Discover how bringing cooperative learning strategies to your classroom can improve peer relationships, classroom culture, and student achievement.
The most valuable experiences in a student’s life involve teamwork and collaboration. Whether it’s playing on a winning soccer team, preparing a musical performance with an orchestra or choir, or working on a group project to present to the class, being able to depend on peers — and being dependable themselves — is a skill that students will use throughout their educational, personal, and professional lives.
How can you foster collaboration skills in the classroom while still focusing on independent learning and growth? Discover how to use cooperative learning strategies in any grade with a collection of low-prep resources and instructional tools. These collaborative activities may be what students remember most from your class and can be important foundations for team-building and lasting friendships.
Table of Contents
What is cooperative learning?
Cooperative learning is an educational environment in which small groups of students work together to achieve success. These students share a common goal (a good grade, a strong performance, or mutual learning) and often involve a curriculum that includes both long-term projects and short-term assignments ideal for group settings.
Cooperative learning moves away from competition-based learning strategies and into scenarios where everyone benefits from working together. However, there’s still room for healthy competition between groups or classes in a collaborative learning setting! As long as everyone in a group knows how to contribute, the cooperative learning class community can be a positive one for all involved.
Benefits of Cooperative Learning
The best cooperative learning strategies mirror a society that works together to serve everyone in the community, allowing individuals to share their skills and knowledge with each other in helpful ways.

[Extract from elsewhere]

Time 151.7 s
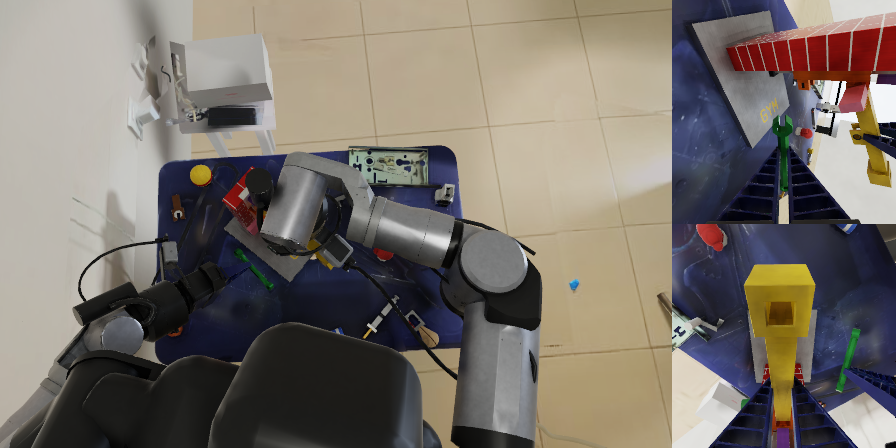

Common benefits of cooperative learning include:
- Increased interpersonal social skills
- More confidence in public speaking
- Individual and group accountability
- Better active listening and problem-solving skills
- Positive classroom culture
- Higher mastery of core subjects
- Better assessment scores
- Structured time for kids to socialize
- Higher academic confidence and self-esteem
- Friendships across heterogeneous skill levels
- Increased leadership and team-building opportunities
Types of Cooperative Learning
While you may find opportunities for cooperative learning throughout the day in any grade, there are three main types of cooperative learning that work in elementary, middle, and high school.

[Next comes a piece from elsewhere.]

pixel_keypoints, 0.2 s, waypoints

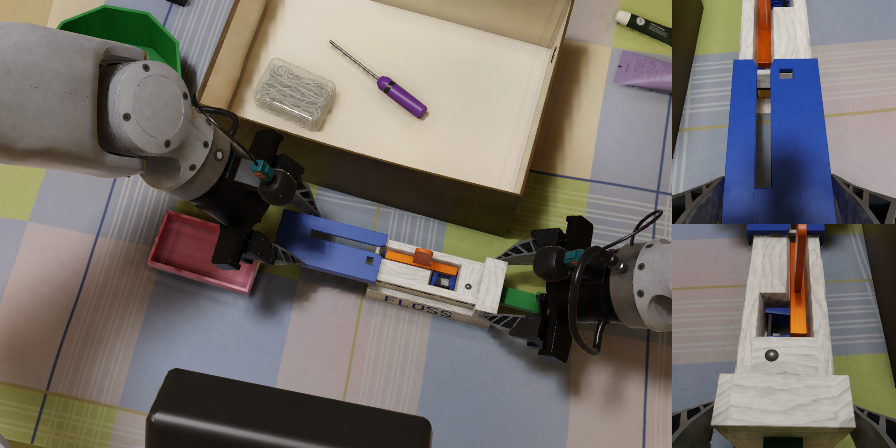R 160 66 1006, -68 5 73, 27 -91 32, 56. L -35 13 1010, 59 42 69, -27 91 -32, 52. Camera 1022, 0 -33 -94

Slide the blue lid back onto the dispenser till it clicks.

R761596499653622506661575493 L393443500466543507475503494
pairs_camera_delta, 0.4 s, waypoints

- Formal cooperative learning involves a structured learning environment in which students take different roles in long-term projects, follow instructional frameworks to complete cooperative learning activities, and assess their own and each others’ contributions and effectiveness within the group.
- Informal cooperative learning uses small groups and informal assignments to establish the importance of working with temporary teams. This format is more discussion-based than a formal setting, allowing students to hone speaking and listening skills as they summarize their group members’ perspectives to come to a mutual understanding.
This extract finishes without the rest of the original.